Women are struggling to attain secondary and university education despite “remarkable” progress in increasing women’s access to primary education in recent years, officials and rights workers said yesterday.
Speaking at a conference on women in the capital yesterday, Minister of Women’s Affairs Ing Kantha Phavi pointed to literacy rates as evidence of Cambodia’s success in achieving gender parity in access to primary education.
“The literacy rate of people under [the age of] 20 reflects Cambodia’s remarkable progress in providing girls with access to education at the primary level,” she said.
However, officials said that they were working to address a gender gap in secondary and higher education by providing scholarships and accommodation for female students.
“We prioritise females when selecting scholarship recipients at all levels. If men and women are equal, we prioritise women,” said Yim Van Chankan, deputy general of the general directorate of education at the Ministry of Education, Youth and Sport.
The percentage of government-funded university scholarships granted to female students had increased from 36 percent to 55 percent between 2006 and 2010, Yim Van Chankan said.
Rights workers expressed concern that women were not enrolling in high school or university at the same rate as their male counterparts.
“Although we are seeing similar levels of enrolment in primary education for girls and boys, the proportion decreases as they get older and into high school and higher education,” Ros Sopheap, executive director of NGO Gender and Development for Cambodia, said.
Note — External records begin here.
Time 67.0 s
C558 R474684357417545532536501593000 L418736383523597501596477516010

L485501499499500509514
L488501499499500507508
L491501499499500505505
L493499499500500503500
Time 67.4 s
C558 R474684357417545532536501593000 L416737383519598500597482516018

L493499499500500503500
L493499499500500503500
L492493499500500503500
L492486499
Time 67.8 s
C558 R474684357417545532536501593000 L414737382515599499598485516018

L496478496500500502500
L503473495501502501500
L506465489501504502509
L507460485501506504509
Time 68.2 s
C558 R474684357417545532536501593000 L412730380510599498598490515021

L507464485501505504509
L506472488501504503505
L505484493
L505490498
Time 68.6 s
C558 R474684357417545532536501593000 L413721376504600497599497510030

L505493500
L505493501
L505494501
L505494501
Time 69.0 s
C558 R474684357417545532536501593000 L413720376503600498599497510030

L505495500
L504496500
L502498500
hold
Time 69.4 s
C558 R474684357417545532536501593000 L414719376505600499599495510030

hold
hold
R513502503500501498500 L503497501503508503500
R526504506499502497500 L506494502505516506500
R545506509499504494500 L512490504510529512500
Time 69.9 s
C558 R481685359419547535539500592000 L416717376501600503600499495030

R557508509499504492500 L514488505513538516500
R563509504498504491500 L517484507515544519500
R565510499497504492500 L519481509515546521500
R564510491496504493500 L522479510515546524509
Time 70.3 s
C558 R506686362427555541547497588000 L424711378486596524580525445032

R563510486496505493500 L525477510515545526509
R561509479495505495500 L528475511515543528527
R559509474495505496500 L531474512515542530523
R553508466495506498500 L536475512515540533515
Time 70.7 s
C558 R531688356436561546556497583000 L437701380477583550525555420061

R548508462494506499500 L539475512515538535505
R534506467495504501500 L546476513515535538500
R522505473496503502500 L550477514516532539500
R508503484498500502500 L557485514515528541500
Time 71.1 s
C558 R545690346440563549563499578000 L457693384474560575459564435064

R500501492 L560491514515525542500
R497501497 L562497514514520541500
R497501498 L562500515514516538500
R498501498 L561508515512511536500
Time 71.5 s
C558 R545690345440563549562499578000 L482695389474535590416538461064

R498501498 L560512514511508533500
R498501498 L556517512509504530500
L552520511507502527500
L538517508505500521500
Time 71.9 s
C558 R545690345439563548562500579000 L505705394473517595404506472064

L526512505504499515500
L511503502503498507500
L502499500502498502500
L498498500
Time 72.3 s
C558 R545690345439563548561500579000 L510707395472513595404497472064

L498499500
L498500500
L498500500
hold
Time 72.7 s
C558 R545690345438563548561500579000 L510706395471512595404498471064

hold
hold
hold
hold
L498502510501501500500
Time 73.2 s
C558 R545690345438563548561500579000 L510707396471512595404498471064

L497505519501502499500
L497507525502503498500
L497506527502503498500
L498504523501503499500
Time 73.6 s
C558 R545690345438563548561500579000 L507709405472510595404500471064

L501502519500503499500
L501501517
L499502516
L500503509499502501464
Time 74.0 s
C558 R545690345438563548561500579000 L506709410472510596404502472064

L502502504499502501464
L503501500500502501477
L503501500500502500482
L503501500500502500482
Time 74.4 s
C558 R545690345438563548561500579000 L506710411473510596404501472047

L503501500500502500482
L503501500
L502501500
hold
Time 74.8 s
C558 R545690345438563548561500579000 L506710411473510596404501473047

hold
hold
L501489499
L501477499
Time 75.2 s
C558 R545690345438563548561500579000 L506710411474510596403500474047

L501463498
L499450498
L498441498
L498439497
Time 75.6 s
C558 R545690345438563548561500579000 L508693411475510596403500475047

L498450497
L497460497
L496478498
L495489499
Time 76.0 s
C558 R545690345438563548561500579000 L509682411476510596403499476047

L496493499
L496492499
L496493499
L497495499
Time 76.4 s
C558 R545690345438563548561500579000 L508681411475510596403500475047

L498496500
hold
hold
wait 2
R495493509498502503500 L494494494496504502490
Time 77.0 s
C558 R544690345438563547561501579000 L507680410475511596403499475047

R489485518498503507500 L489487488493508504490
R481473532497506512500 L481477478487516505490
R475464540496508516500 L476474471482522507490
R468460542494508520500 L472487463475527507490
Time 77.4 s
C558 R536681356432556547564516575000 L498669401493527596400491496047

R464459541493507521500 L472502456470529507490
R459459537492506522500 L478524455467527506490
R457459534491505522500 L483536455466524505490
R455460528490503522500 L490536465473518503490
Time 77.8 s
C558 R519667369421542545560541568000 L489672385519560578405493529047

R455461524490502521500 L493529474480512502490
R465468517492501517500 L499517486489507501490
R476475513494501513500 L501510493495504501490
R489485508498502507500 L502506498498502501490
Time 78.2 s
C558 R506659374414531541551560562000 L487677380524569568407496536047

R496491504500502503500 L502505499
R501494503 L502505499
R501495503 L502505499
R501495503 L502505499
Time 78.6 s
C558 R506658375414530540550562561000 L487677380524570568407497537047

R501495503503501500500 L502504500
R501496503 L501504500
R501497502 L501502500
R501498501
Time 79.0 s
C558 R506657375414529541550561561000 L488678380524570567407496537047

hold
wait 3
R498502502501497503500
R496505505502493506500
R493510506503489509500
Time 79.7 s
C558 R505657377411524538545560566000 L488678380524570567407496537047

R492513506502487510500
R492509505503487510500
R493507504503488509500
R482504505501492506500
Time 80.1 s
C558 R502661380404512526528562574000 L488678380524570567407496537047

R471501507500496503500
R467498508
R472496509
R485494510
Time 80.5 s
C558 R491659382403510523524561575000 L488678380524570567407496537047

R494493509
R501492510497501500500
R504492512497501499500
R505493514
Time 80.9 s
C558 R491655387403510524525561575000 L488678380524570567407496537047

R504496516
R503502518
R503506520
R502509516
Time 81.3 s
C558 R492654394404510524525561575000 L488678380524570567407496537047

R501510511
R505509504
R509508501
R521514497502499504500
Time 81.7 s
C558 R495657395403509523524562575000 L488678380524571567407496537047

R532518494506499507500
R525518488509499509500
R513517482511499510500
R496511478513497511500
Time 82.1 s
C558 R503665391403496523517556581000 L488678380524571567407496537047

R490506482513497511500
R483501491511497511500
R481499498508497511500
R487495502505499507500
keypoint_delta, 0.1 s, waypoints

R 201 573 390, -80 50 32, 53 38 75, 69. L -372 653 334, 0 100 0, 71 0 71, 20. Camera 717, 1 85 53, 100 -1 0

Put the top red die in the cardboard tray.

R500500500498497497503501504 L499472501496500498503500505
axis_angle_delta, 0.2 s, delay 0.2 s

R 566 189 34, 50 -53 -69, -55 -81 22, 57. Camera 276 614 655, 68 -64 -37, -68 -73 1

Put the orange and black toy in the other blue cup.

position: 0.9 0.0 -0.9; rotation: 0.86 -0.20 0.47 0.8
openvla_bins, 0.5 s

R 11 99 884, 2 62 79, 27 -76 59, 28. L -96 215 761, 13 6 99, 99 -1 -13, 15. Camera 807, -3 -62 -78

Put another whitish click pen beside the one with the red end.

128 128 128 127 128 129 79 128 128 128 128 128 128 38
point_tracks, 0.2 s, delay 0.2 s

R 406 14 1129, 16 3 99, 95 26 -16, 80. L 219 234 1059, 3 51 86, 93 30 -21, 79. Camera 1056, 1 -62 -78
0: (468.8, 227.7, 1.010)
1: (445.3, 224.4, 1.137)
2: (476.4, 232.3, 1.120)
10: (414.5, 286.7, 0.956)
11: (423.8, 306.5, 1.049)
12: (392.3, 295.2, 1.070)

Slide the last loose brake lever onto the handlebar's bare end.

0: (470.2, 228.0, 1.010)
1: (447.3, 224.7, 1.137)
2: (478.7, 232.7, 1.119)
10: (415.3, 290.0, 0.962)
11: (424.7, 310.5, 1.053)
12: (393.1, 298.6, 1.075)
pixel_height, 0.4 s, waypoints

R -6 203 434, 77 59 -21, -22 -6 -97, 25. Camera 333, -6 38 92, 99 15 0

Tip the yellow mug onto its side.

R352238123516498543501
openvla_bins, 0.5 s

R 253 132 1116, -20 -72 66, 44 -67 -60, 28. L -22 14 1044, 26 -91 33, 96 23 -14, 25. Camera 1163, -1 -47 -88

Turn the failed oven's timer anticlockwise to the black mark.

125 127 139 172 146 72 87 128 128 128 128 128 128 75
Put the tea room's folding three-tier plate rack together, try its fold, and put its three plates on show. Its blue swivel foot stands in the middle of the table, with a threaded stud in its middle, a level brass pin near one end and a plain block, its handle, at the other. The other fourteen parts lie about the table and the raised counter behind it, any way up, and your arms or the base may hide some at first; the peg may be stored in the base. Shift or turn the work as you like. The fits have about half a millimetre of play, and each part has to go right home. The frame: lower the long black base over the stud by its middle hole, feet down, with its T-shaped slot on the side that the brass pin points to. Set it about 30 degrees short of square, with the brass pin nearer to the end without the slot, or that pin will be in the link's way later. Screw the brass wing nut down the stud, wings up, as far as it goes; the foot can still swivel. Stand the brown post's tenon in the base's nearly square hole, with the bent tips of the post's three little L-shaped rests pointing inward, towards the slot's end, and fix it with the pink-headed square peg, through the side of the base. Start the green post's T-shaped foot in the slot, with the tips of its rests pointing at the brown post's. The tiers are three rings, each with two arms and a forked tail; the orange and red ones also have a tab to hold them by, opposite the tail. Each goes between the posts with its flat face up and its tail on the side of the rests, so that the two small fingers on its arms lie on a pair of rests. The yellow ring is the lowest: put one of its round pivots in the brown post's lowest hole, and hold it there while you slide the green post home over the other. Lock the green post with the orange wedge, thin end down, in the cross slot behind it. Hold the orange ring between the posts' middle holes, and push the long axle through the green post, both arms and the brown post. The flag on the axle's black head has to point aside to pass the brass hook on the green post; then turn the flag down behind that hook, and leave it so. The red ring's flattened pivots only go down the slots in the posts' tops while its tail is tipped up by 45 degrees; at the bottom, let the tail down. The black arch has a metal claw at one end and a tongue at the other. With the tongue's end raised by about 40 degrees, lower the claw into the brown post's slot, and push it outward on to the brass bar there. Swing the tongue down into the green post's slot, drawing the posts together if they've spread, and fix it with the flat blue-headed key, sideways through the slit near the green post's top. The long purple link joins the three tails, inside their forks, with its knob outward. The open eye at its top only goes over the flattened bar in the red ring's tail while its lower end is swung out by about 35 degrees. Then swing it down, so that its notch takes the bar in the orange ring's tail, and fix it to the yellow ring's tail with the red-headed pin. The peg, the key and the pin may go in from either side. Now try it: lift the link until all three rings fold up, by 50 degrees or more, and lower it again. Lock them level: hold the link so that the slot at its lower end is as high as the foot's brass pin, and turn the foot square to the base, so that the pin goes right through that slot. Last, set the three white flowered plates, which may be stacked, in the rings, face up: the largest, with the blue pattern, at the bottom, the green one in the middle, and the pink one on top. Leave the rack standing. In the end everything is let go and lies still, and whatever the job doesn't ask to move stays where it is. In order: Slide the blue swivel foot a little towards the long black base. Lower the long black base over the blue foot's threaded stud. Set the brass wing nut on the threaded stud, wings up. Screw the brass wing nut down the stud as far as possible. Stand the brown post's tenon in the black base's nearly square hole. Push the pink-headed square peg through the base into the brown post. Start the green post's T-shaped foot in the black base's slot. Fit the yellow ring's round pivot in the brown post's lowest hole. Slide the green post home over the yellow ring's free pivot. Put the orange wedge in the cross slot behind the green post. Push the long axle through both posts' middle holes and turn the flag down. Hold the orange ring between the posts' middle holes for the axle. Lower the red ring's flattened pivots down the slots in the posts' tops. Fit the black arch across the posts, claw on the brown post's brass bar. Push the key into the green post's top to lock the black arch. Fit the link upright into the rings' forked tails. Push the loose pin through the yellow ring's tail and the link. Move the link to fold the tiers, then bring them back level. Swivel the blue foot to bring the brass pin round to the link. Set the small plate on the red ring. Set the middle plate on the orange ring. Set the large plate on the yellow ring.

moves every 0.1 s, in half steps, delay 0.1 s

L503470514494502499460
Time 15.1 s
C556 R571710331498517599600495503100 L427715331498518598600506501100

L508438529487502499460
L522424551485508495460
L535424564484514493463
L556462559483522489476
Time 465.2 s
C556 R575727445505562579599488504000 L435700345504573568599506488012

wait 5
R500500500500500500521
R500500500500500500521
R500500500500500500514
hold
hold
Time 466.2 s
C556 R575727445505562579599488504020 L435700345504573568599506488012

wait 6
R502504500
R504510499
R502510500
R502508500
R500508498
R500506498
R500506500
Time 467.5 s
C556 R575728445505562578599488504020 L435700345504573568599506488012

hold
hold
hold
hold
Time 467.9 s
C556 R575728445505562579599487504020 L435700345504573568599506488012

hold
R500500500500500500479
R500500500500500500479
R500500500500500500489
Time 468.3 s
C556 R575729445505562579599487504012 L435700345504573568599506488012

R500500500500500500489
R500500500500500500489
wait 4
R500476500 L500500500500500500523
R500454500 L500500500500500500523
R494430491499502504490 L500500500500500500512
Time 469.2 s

Sen Marya, dormitory manager for Harpswell Foundation, a US-based NGO that operates a primary school in Kampong Chhnang province and dorms for female students in the capital, said that a lack of affordable lodging for rural female students was fuelling the problem.
“Girls can’t move on to the next level if they don’t have a place to stay,” she said, claiming that some public teachers in rural villages had also been charging students school fees.